Attraverso una sorta di sillogismi, l’Agenzia delle entrate spiega, con la risposta n. 474/E del 7 novembre 2019, perché le somme corrisposte a quei lavoratori autonomi associati che, su base volontaria, offrono la loro esperienza per ripristinare situazioni deteriorate da eventi imprevedibili, sono fiscalmente rilevanti e, indica gli adempimenti da effettuare sia da parte dei percettori sia degli erogatori.
 
La questione è stata sollevata da una Regione che, in seguito a un evento sismico, si è accordata con
gli Ordini e i Collegi professionali territoriali per impiegare tecnici professionisti in grado di effettuare una ricognizione preliminare dei danni subiti dal patrimonio edilizio, riconoscendo agli stessi il rimborso per il mancato guadagno giornaliero (articolo 9, comma 10, Dpr n. 194/2001 – ora articolo 39, comma 5, Dlgs n. 1/2018, calcolato sulla base della dichiarazione dei redditi presentata l’anno precedente a quello in cui è stata prestata l’opera, nel limite di 103,29 euro giornalieri lordi) e per le spese documentate di vitto, alloggio e viaggio.
 
L’Agenzia comincia con il dire che questi proventi, conseguiti in sostituzione di redditi, e le indennità conseguite a titolo di risarcimento danni sono anch’essi redditi e, poiché non hanno una specifica identità fiscale, vanno ricondotti nella stessa categoria di quelli sostituiti o perduti (articolo 6, comma 2 del Tuir). L’importante è capire, poi, se effettivamente sono “sostituiti” oppure “perduti”, poiché la norma richiamata riconduce a tassazione solo i risarcimenti con funzione sostitutiva o integrativa del reddito del percipiente.

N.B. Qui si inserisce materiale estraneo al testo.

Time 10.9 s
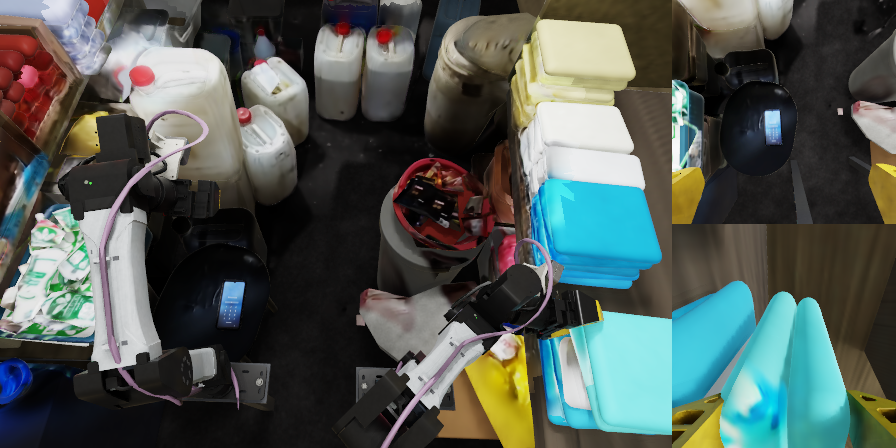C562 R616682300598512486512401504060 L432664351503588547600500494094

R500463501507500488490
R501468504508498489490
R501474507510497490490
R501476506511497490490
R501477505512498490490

Il tutto si traduce nell’imponibilità delle somme corrisposte in “cambio” di mancati guadagni (lucro cessante) e nella non imponibilità delle indennità risarcitorie erogate a fronte di perdite economiche subite dal percipiente, che si concretizzano con una diminuzione del suo patrimonio (danno emergente).
 
Tanto premesso, il rimborso, corrisposto ai volontari “lavoratori autonomi”, in quanto sostitutivo del “guadagno giornaliero” è “lucro cessante” per il percipiente anche quando il lavoratore svolge un’attività volontaria diversa dall’abituale, quindi dovrà essere regolarmente fatturato dagli stessi lavoratori, che dovranno anche evidenziare la ritenuta. Quest’ultima sarà operata dal sostituto d’imposta (in questo caso la Regione), che rilascerà la dovuta “certificazione unica” e, in seguito, compilerà e trasmetterà il modello dichiarativo 770.  
 
Nella fattura, infine, insieme al compenso vanno inserite anche le spese sostenute dal professionista per lo svolgimento dell’attività e non costituiscono importi deducibili dal proprio reddito di lavoro autonomo.